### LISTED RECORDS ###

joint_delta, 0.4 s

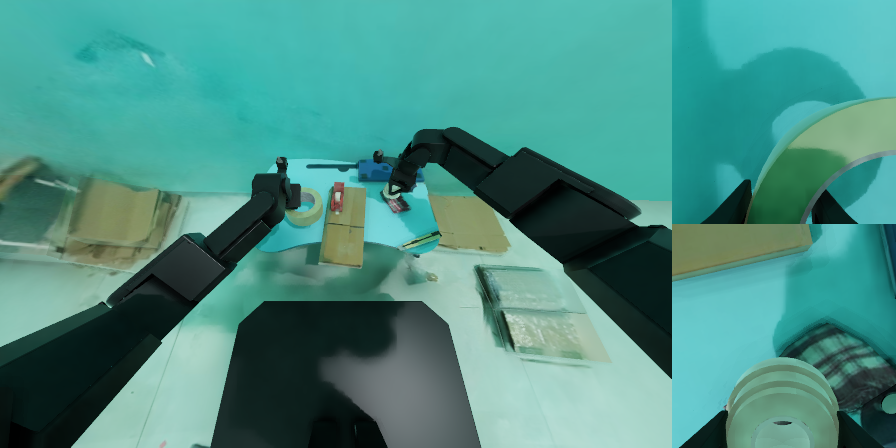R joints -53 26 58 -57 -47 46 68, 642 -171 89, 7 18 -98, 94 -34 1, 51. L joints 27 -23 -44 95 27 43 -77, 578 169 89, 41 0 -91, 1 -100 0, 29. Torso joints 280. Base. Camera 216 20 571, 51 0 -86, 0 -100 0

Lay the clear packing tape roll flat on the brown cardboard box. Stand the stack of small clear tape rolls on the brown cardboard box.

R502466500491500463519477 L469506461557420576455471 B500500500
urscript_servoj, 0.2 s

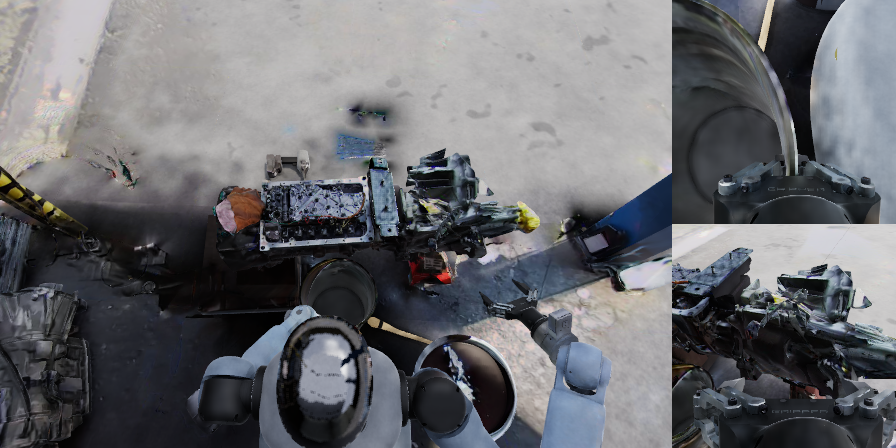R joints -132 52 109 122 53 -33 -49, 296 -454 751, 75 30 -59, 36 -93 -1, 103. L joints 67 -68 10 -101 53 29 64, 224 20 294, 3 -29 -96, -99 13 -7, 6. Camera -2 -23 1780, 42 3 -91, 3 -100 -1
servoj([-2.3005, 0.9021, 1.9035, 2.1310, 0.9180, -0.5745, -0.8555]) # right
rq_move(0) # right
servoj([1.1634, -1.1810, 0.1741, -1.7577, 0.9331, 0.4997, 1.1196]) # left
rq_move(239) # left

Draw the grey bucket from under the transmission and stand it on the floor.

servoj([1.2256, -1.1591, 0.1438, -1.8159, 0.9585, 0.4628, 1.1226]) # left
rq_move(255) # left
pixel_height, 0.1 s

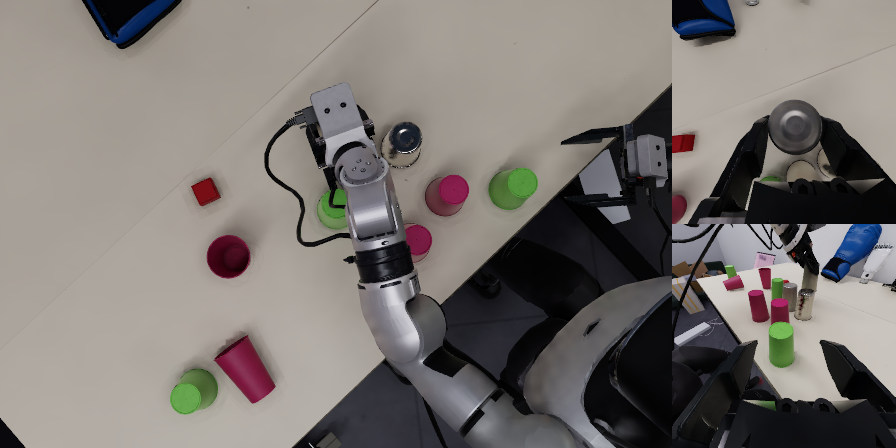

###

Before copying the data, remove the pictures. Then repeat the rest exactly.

joint_delta, 0.4 s

R joints -53 26 58 -57 -47 46 68, 642 -171 89, 7 18 -98, 94 -34 1, 51. L joints 27 -23 -44 95 27 43 -77, 578 169 89, 41 0 -91, 1 -100 0, 29. Torso joints 280. Base. Camera 216 20 571, 51 0 -86, 0 -100 0

Lay the clear packing tape roll flat on the brown cardboard box. Stand the stack of small clear tape rolls on the brown cardboard box.

R502466500491500463519477 L469506461557420576455471 B500500500
urscript_servoj, 0.2 s

R joints -132 52 109 122 53 -33 -49, 296 -454 751, 75 30 -59, 36 -93 -1, 103. L joints 67 -68 10 -101 53 29 64, 224 20 294, 3 -29 -96, -99 13 -7, 6. Camera -2 -23 1780, 42 3 -91, 3 -100 -1
servoj([-2.3005, 0.9021, 1.9035, 2.1310, 0.9180, -0.5745, -0.8555]) # right
rq_move(0) # right
servoj([1.1634, -1.1810, 0.1741, -1.7577, 0.9331, 0.4997, 1.1196]) # left
rq_move(239) # left

Draw the grey bucket from under the transmission and stand it on the floor.

servoj([1.2256, -1.1591, 0.1438, -1.8159, 0.9585, 0.4628, 1.1226]) # left
rq_move(255) # left
pixel_height, 0.1 s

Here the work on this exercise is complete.